Never, I think, did monarch ride down a prouder road than that, walled four-deep for the length of two furlongs by youths who would fain have spilt their blood twice over to do her service, and who, since that was denied them, flung their shouts to heaven as she passed, and waved their caps club-high. I think, in truth, she needed no telling what kind of road it was, for as she cantered by her face was flushed and joyous, her head was erect, and the hand she waved clenched on the little whip, as though she grasped her people’s hand. Then in a moment she was gone.

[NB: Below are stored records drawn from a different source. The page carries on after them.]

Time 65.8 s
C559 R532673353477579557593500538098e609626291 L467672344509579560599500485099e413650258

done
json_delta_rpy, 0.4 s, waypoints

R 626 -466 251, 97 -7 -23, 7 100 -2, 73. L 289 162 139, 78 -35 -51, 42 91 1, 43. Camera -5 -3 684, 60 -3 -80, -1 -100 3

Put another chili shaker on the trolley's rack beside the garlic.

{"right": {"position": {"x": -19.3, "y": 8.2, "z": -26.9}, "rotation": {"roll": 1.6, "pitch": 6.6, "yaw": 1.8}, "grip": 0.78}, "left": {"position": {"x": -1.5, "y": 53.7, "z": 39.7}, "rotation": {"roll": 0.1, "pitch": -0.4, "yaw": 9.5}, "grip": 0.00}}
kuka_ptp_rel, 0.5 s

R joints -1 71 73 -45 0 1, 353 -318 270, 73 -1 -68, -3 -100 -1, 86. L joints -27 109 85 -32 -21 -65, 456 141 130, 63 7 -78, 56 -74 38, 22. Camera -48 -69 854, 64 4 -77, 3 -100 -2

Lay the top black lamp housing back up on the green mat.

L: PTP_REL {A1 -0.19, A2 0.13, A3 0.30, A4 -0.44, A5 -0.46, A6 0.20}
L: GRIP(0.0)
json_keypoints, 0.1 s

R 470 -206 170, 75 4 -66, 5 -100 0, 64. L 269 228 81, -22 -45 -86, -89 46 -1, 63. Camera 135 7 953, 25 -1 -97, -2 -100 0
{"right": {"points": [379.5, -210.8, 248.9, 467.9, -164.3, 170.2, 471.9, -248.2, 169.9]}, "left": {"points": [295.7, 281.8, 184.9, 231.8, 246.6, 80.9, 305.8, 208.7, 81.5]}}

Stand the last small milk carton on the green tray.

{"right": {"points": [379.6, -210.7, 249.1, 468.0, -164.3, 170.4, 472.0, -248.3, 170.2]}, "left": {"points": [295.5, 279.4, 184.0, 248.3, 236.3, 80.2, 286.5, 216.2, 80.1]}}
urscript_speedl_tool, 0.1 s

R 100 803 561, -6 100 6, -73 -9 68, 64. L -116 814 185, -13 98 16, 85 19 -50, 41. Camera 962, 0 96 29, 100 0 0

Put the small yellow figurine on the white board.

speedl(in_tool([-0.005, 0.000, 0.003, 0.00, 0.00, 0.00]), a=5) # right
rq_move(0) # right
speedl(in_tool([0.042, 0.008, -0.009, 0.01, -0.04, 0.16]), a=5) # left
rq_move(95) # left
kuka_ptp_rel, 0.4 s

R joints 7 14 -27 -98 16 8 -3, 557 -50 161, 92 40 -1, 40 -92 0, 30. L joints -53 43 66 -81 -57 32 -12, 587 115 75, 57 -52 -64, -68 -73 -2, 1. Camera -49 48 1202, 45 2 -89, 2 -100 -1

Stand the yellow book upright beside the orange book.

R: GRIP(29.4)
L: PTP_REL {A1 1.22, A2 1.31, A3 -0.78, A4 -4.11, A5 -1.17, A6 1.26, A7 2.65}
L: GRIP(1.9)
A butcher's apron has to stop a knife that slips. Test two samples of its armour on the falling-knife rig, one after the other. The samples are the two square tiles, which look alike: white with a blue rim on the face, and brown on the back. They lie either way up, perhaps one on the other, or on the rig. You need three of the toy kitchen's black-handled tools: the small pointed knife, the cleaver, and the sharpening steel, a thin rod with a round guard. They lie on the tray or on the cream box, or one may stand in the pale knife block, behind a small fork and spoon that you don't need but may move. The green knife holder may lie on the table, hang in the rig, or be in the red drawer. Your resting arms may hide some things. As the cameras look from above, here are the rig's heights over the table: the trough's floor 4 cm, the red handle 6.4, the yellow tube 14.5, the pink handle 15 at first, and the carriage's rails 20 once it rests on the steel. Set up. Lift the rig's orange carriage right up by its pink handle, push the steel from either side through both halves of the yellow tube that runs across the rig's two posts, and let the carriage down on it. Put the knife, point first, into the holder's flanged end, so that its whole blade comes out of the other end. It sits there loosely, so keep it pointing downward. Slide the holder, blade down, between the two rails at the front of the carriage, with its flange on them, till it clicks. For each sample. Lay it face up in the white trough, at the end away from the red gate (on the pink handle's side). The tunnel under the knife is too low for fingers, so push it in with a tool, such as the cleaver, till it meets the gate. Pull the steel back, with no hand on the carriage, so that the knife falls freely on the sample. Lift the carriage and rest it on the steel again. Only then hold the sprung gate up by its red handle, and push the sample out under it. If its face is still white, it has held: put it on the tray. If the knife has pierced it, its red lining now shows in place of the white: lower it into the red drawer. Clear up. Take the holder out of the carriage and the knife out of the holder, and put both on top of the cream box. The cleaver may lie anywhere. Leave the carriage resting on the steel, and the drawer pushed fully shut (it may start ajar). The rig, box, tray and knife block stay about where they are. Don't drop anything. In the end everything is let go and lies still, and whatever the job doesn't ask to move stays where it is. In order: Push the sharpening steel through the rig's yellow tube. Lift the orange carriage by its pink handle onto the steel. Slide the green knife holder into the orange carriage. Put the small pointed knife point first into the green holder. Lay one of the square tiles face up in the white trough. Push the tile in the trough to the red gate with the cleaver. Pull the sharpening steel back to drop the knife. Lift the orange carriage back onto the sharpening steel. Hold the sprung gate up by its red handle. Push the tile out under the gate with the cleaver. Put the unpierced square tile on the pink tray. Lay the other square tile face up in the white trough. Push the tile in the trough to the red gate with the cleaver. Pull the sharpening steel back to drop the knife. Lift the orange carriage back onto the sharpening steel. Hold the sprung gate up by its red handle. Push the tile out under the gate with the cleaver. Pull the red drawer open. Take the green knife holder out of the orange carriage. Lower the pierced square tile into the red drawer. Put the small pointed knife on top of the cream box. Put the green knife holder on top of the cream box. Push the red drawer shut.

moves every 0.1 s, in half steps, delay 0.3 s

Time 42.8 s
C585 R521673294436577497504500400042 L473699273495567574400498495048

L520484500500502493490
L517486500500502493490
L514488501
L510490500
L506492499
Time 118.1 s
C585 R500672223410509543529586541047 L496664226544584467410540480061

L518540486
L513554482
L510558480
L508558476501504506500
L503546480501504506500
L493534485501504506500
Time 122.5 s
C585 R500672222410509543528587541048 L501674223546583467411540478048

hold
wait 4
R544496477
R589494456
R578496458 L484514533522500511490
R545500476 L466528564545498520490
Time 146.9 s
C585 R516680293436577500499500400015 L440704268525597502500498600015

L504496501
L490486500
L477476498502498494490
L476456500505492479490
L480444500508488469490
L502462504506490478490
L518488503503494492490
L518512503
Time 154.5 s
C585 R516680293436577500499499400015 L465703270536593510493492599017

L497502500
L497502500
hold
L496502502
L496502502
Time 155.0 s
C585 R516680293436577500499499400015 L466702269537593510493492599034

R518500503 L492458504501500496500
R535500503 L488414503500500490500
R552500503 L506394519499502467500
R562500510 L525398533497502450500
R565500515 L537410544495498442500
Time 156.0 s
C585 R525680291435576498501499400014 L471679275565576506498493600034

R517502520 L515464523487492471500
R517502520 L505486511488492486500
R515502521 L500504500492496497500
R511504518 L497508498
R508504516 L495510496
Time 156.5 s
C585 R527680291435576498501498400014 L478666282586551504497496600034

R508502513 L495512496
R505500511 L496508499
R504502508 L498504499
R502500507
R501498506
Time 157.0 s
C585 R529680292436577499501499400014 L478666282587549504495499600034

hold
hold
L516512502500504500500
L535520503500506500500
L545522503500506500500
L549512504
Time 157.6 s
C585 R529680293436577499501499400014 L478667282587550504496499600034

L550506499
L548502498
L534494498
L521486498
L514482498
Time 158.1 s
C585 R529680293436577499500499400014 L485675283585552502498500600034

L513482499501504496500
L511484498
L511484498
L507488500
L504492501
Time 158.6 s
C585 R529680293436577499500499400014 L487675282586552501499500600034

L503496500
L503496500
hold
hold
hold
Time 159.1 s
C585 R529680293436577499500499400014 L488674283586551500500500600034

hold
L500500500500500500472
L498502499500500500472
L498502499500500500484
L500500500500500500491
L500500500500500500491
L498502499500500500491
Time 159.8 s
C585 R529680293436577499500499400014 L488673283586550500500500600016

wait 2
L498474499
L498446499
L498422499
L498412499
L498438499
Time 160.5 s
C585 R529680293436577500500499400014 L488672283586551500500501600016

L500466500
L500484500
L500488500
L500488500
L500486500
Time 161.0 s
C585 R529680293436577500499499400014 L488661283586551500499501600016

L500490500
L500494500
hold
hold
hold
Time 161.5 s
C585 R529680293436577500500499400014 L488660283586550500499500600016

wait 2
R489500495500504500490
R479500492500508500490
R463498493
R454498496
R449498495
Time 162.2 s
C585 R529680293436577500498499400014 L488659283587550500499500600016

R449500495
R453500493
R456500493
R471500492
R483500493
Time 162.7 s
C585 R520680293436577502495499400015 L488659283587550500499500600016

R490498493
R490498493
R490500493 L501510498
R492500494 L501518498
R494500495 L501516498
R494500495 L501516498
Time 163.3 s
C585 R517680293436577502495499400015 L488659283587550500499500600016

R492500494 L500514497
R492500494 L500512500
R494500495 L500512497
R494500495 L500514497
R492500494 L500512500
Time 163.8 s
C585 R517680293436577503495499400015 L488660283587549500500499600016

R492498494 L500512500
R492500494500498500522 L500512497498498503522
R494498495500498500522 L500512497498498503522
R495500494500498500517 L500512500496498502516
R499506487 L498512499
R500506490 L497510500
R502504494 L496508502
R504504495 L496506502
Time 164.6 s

Thus for the first and only time did I set eyes on the great maiden Queen; and when all was over, and the clattering hoofs and yelping hounds and winding horns were lost in the distance, I came to myself and found I was both hungry and athirst.
The crowd melted away. Some returned the way they had come: some slunk back to their deserted shops: I to Finsbury Fields. For I accounted it a crime that day to work—I would as soon have set up types on Lord Mayor’s Day. This day belonged to her Majesty, and I would e’en spend it in her service, wrestling and leaping in the meadows, and training my body to deeds of valour against her foes.
So I called on my clubs to follow me, and they came, and many besides; for those who might not see the Queen hunt might see her loyal citizens jump; and on a day like this it was odds if the nimblest ’prentices in all London were not there to make good sport.
Therefore we straggled in a long crowd to Moorgate—man and maid, noble and ’prentice, alderman and oyster-woman, jesting and scolding as we jostled one another in the narrow way, and rejoicing when at length we broke free into the pleasant meadows and smelt the sweetness of the early hay.
Already I spied sport, for there before us swaggered the mercers’ ’prentices of London Bridge, ready to settle scores for the affront they had received at the New Exchange.
“Ho! ho!” quoth I, with vast content, “’tis time we had dinner, my lads, if it comes to that.”
So we besieged the booths, and fortified ourselves with beef and ale, and felt ready for anything that might happen.
’Twas no battle after all; for, as ill-luck would have it, just as we faced them and bade them come on, the alderman of the Bridge Ward rode up.
“What! a shame on you to mar a day like this with your boyish wrangles! Is there no wrestling-ring, or shooting-butts, or leaping-fence where you can vent your rivalry, without flying at one another’s throats like curs? Call you that loyalty? Have we no enemies better worth our mettle than fellow-Englishmen?”